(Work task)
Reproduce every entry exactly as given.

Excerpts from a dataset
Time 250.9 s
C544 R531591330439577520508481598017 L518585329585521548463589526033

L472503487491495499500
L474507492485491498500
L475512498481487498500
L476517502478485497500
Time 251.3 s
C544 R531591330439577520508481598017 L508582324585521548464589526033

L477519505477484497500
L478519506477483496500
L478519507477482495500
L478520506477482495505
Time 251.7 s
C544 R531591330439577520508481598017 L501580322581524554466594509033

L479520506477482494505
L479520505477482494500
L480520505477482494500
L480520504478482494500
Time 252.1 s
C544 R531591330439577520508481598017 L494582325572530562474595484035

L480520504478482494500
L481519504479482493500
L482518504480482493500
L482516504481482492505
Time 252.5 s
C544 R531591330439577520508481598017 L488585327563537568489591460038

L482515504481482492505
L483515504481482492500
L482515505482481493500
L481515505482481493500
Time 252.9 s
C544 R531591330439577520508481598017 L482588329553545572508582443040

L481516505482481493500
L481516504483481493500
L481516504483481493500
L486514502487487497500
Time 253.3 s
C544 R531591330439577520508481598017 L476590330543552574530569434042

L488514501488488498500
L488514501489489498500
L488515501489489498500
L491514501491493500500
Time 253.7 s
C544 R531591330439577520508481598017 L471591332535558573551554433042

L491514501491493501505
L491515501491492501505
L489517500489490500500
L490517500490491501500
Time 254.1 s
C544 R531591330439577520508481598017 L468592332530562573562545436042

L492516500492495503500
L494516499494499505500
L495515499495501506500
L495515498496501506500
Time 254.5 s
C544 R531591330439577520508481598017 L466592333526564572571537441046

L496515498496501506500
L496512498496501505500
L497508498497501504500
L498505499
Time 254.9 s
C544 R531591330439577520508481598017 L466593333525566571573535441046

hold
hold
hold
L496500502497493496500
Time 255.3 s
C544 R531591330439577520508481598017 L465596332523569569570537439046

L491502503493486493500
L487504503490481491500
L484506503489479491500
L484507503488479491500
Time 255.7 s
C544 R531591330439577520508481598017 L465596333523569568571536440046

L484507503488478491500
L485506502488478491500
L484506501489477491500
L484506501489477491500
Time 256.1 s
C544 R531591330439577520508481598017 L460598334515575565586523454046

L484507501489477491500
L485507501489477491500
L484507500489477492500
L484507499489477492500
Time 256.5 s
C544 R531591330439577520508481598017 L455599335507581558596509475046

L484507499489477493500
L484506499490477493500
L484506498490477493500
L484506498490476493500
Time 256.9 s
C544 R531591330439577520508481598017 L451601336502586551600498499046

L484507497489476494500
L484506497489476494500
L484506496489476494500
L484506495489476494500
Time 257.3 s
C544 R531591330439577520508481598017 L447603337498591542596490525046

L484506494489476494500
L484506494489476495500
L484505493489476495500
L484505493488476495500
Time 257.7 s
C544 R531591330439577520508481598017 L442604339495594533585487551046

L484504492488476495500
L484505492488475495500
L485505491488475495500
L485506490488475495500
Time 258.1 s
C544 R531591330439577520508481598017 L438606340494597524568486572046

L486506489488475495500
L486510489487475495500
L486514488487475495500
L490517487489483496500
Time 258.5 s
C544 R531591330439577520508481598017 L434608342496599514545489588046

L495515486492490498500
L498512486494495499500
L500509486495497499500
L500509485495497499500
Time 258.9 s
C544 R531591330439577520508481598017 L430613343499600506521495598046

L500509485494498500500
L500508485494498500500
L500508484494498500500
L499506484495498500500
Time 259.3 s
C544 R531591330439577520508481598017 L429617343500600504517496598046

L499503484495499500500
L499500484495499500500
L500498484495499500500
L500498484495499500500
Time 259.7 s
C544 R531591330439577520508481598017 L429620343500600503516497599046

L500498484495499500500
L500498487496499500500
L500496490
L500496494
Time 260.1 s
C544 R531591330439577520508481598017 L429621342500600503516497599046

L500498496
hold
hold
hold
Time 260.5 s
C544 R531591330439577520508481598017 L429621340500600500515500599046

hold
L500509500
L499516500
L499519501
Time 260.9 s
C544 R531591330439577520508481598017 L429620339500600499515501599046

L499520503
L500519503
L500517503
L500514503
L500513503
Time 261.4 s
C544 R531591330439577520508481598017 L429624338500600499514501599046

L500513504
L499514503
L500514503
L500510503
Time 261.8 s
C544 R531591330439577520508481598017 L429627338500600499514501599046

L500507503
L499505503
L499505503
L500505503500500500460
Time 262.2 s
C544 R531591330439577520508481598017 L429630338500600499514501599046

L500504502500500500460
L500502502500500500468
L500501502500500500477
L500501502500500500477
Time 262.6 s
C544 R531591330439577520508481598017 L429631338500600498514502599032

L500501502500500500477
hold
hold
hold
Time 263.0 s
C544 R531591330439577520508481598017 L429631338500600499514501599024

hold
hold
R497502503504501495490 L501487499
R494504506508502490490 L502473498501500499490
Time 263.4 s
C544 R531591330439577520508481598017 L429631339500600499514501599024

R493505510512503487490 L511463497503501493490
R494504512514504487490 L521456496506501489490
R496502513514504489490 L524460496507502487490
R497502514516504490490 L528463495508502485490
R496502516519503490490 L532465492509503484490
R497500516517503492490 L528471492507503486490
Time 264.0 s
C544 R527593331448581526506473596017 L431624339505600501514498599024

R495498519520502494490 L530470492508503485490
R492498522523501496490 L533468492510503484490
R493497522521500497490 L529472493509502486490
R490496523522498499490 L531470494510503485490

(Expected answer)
Time 250.9 s
C544 R531591330439577520508481598017 L518585329585521548463589526033

L472503487491495499500
L474507492485491498500
L475512498481487498500
L476517502478485497500
Time 251.3 s
C544 R531591330439577520508481598017 L508582324585521548464589526033

L477519505477484497500
L478519506477483496500
L478519507477482495500
L478520506477482495505
Time 251.7 s
C544 R531591330439577520508481598017 L501580322581524554466594509033

L479520506477482494505
L479520505477482494500
L480520505477482494500
L480520504478482494500
Time 252.1 s
C544 R531591330439577520508481598017 L494582325572530562474595484035

L480520504478482494500
L481519504479482493500
L482518504480482493500
L482516504481482492505
Time 252.5 s
C544 R531591330439577520508481598017 L488585327563537568489591460038

L482515504481482492505
L483515504481482492500
L482515505482481493500
L481515505482481493500
Time 252.9 s
C544 R531591330439577520508481598017 L482588329553545572508582443040

L481516505482481493500
L481516504483481493500
L481516504483481493500
L486514502487487497500
Time 253.3 s
C544 R531591330439577520508481598017 L476590330543552574530569434042

L488514501488488498500
L488514501489489498500
L488515501489489498500
L491514501491493500500
Time 253.7 s
C544 R531591330439577520508481598017 L471591332535558573551554433042

L491514501491493501505
L491515501491492501505
L489517500489490500500
L490517500490491501500
Time 254.1 s
C544 R531591330439577520508481598017 L468592332530562573562545436042

L492516500492495503500
L494516499494499505500
L495515499495501506500
L495515498496501506500
Time 254.5 s
C544 R531591330439577520508481598017 L466592333526564572571537441046

L496515498496501506500
L496512498496501505500
L497508498497501504500
L498505499
Time 254.9 s
C544 R531591330439577520508481598017 L466593333525566571573535441046

hold
hold
hold
L496500502497493496500
Time 255.3 s
C544 R531591330439577520508481598017 L465596332523569569570537439046

L491502503493486493500
L487504503490481491500
L484506503489479491500
L484507503488479491500
Time 255.7 s
C544 R531591330439577520508481598017 L465596333523569568571536440046

L484507503488478491500
L485506502488478491500
L484506501489477491500
L484506501489477491500
Time 256.1 s
C544 R531591330439577520508481598017 L460598334515575565586523454046

L484507501489477491500
L485507501489477491500
L484507500489477492500
L484507499489477492500
Time 256.5 s
C544 R531591330439577520508481598017 L455599335507581558596509475046

L484507499489477493500
L484506499490477493500
L484506498490477493500
L484506498490476493500
Time 256.9 s
C544 R531591330439577520508481598017 L451601336502586551600498499046

L484507497489476494500
L484506497489476494500
L484506496489476494500
L484506495489476494500
Time 257.3 s
C544 R531591330439577520508481598017 L447603337498591542596490525046

L484506494489476494500
L484506494489476495500
L484505493489476495500
L484505493488476495500
Time 257.7 s
C544 R531591330439577520508481598017 L442604339495594533585487551046

L484504492488476495500
L484505492488475495500
L485505491488475495500
L485506490488475495500
Time 258.1 s
C544 R531591330439577520508481598017 L438606340494597524568486572046

L486506489488475495500
L486510489487475495500
L486514488487475495500
L490517487489483496500
Time 258.5 s
C544 R531591330439577520508481598017 L434608342496599514545489588046

L495515486492490498500
L498512486494495499500
L500509486495497499500
L500509485495497499500
Time 258.9 s
C544 R531591330439577520508481598017 L430613343499600506521495598046

L500509485494498500500
L500508485494498500500
L500508484494498500500
L499506484495498500500
Time 259.3 s
C544 R531591330439577520508481598017 L429617343500600504517496598046

L499503484495499500500
L499500484495499500500
L500498484495499500500
L500498484495499500500
Time 259.7 s
C544 R531591330439577520508481598017 L429620343500600503516497599046

L500498484495499500500
L500498487496499500500
L500496490
L500496494
Time 260.1 s
C544 R531591330439577520508481598017 L429621342500600503516497599046

L500498496
hold
hold
hold
Time 260.5 s
C544 R531591330439577520508481598017 L429621340500600500515500599046

hold
L500509500
L499516500
L499519501
Time 260.9 s
C544 R531591330439577520508481598017 L429620339500600499515501599046

L499520503
L500519503
L500517503
L500514503
L500513503
Time 261.4 s
C544 R531591330439577520508481598017 L429624338500600499514501599046

L500513504
L499514503
L500514503
L500510503
Time 261.8 s
C544 R531591330439577520508481598017 L429627338500600499514501599046

L500507503
L499505503
L499505503
L500505503500500500460
Time 262.2 s
C544 R531591330439577520508481598017 L429630338500600499514501599046

L500504502500500500460
L500502502500500500468
L500501502500500500477
L500501502500500500477
Time 262.6 s
C544 R531591330439577520508481598017 L429631338500600498514502599032

L500501502500500500477
hold
hold
hold
Time 263.0 s
C544 R531591330439577520508481598017 L429631338500600499514501599024

hold
hold
R497502503504501495490 L501487499
R494504506508502490490 L502473498501500499490
Time 263.4 s
C544 R531591330439577520508481598017 L429631339500600499514501599024

R493505510512503487490 L511463497503501493490
R494504512514504487490 L521456496506501489490
R496502513514504489490 L524460496507502487490
R497502514516504490490 L528463495508502485490
R496502516519503490490 L532465492509503484490
R497500516517503492490 L528471492507503486490
Time 264.0 s
C544 R527593331448581526506473596017 L431624339505600501514498599024

R495498519520502494490 L530470492508503485490
R492498522523501496490 L533468492510503484490
R493497522521500497490 L529472493509502486490
R490496523522498499490 L531470494510503485490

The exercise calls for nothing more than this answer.